Похитители - Фолкнер Уильям Катберт (книги онлайн читать бесплатно .txt) 📗
– Ежели ты, красавица, о деньгах беспокоишься, так ты как раз на того… – Тут он увидел нас и с ходу прочел мысли Буна: – Успокойся. Он тут, у Пассемов. Что он опять натворил?
– Кто? – спросил Бун.
– Отис, – сказал я. – Нед его нашел.
– И не думал, – сказал Нед. – Я его и не терял. Его собаки дядюшки Пассема нашли. Час назад загнали на акацию за курятником, а Ликург его оттуда снял. Он со мной не пожелал ехать. Похоже, он никуда пока уходить не собирается. Что он опять натворил? – Мы рассказали ему. – Она, значит, тоже тут, – сказал он. Потом тихонько добавил: – Хи-хи-хи. – Потом сказал: – Значит, я его уже не застану у Пассемов.
– Как это? – спросил Бун.
– А тебя бы я застал, будь ты на его месте? – сказал Нед. – Он знает, что девушка уже проснулась и хватилась зуба. Ну, а с мисс Ребой он тоже хорошо знаком, знает – она не успокоится, пока его не сцапает, и не перевернет вверх тормашками, и не вытряхнет из него этот зуб. Я ему сам выложил, куда на муле еду, и всякий ему скажет, когда приходит поезд и сколько времени нужно, чтобы до станции добежать. Сидел бы ты на месте, ежели бы спер зуб?
– Ладно, – сказал Бун. – Что он с ним делать собирается?
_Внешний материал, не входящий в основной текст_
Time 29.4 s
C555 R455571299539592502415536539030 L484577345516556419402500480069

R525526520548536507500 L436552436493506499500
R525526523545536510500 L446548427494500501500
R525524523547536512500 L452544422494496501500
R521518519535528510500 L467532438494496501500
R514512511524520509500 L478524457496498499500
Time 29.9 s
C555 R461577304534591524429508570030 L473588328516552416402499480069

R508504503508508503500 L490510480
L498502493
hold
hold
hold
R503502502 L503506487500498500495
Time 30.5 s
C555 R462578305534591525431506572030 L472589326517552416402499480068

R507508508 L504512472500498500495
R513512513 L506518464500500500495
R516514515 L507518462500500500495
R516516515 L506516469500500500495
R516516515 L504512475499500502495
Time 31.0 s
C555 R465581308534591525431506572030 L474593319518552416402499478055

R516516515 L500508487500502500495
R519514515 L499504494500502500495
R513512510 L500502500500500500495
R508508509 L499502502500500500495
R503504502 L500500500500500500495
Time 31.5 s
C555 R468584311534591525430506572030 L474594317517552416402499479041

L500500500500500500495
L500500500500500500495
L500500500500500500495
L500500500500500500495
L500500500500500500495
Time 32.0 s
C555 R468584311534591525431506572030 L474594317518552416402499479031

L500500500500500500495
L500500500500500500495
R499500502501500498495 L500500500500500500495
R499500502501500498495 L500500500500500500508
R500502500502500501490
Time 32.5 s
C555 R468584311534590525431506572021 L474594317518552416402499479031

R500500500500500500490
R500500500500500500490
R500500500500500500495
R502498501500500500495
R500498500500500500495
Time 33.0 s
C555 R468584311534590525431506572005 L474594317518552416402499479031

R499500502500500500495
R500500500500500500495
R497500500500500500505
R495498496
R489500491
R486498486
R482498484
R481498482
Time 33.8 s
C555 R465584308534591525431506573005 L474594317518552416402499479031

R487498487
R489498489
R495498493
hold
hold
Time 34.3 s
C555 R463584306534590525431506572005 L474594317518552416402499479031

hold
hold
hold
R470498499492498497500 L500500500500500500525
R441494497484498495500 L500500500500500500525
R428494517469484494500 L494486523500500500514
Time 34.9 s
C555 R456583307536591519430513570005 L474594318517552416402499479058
– Будь это кто другой, – ответил Нед. – он бы мог сделать одно из трех: продать, или спрятать, или отдать кому попало. Но раз это он, то может сделать одно из двух: продать или спрятать; опять-таки ежели спрятать, тогда и вытаскивать изо рта у этой красавицы не стоило. Так что самое лучшее и самое скорое – продать зуб в Мемфисе. Но до Мемфиса пешком далеко, а чтобы сесть на поезд – а это денег стоит, но деньгами он скорее всего разжился н скорее всего ему сейчас такой зарез, что он их готов выложить, – надо вернуться в Пассем, но там его перехватить могут. Стало быть, ежели не в Мемфисе, то самое лучшее и самое скорое – продать зуб завтра на скачках. Вы или я наверняка поставили бы зуб на одну из лошадей. Но он ставить не будет, это не по нем – ждать долго, да и ненадежно. Но начинать искать его нужно со скачек – это дело верное. Жаль, не знал я про зуб, когда парень у меня в руках был. Может, я бы у него этот зуб выманил. Завтра утром в шесть сорок мистер Сэм Колдуэлл будет тут проезжать в западную сторону, так, будь парень мой, я бы свел его на станцию, и сдал на руки мистеру Сэму, и попросил бы держать его за шиворот, пока он не отправит его первым поездом в Арканзас.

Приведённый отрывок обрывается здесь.